7つ真珠の首飾り
遠くの深瀬に見えるティートの影についていくように、ある早朝、わたしは海岸線沿いを歩いて行った。

どうやらティートが言っているのはひいらぎ岬のことらしかった。話に聞いたことはあるけれど、詳しい場所は知らない。


「こんな、うってつけの場所を見つけてね」


それは崖になった断面の足元にあいた大きな洞穴だった。

自然の力が穿ったのだろうか。不思議だ。だけど確かにうってつけだった。ここなら簡単に見つかることもないだろうし、海まではすぐ近くだ。


「すごい。秘密の場所やね」

「うん。シズと、僕の、秘密だ」


それ以来、わたしたちはそこを待ち合わせの場所にした。洞穴の中は暗かったので、わたしが蝋燭と燭台を持ってきて、それで灯りをとった。

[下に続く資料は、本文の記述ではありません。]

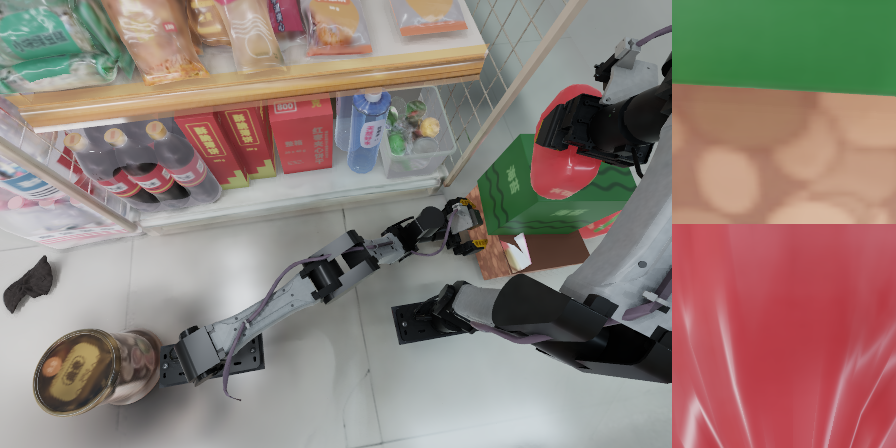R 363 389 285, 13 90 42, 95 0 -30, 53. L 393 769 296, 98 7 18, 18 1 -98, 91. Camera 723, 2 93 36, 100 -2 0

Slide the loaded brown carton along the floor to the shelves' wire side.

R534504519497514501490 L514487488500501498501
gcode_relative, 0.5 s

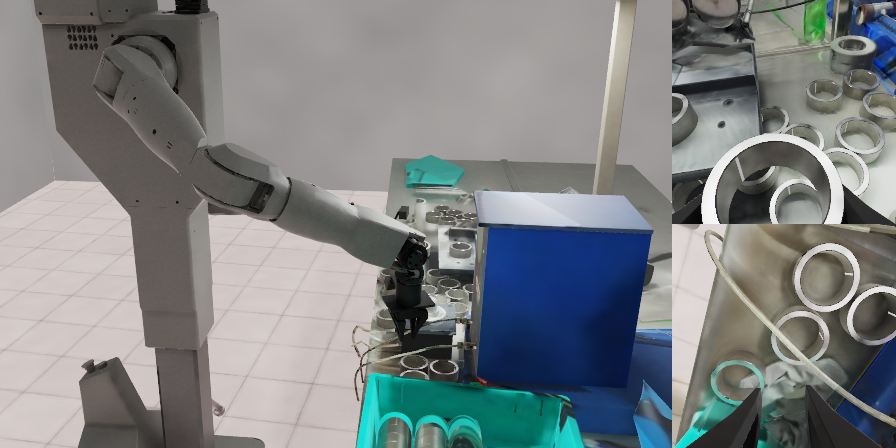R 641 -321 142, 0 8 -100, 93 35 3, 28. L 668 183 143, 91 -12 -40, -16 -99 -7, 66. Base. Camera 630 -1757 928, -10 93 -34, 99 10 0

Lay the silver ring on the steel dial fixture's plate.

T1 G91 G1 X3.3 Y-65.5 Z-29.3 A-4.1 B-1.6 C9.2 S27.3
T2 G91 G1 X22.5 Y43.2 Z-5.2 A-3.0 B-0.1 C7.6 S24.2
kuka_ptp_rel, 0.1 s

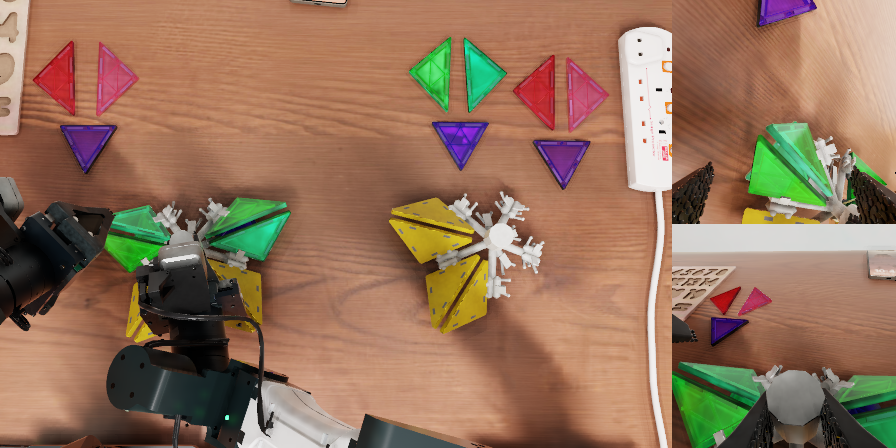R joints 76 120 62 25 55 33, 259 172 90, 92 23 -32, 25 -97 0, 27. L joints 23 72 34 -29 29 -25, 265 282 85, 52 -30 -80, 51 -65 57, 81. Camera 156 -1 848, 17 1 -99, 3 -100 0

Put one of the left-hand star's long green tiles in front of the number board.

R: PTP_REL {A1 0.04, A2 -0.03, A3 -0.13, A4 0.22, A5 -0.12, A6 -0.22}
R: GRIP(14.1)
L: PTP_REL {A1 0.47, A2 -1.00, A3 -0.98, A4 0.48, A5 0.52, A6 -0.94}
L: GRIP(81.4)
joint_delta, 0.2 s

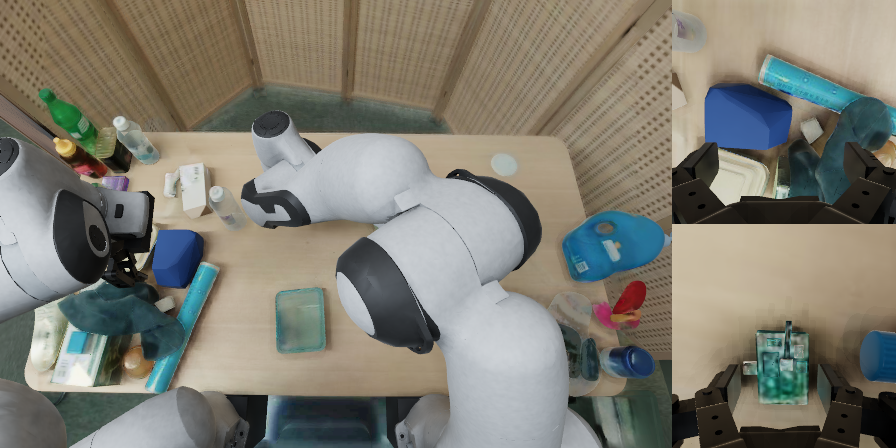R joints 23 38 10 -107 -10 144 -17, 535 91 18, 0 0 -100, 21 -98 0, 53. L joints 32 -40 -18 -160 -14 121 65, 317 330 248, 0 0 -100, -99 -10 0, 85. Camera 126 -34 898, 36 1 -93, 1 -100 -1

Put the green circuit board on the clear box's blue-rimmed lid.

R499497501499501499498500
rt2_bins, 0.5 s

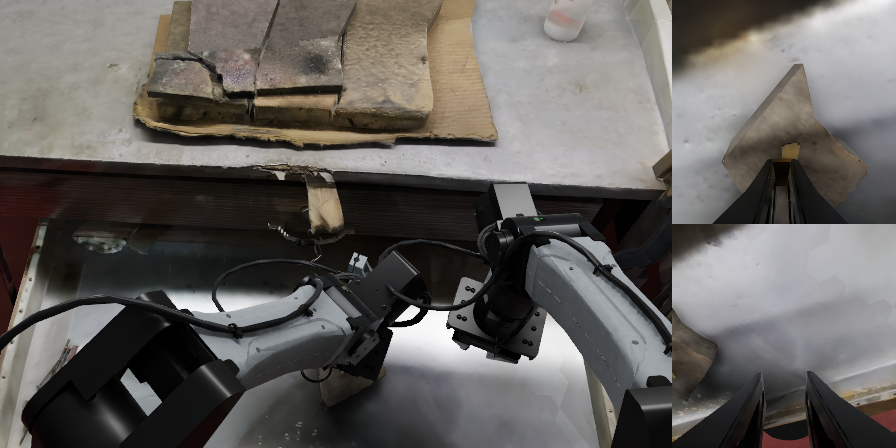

その洞穴に入ってしまうと、もう、世界にはわたしたち2人だけしかいないような気がしたものだ。

蝋燭を挟んで頭を突き合わせ、他愛もない話を延々と続ける。

わたしは家のことや、女学校のこと。彼は海の中での生活のこと。彼は時々、自分の住む国があまりよくない状況にあることなどを話したが、そういう時彼は決まってひどく辛そうな表情をしていたものだった。


その理由がのちのち、わたしたちにとっての最重要問題になることなど、わたしは知るよしもなかったのだった。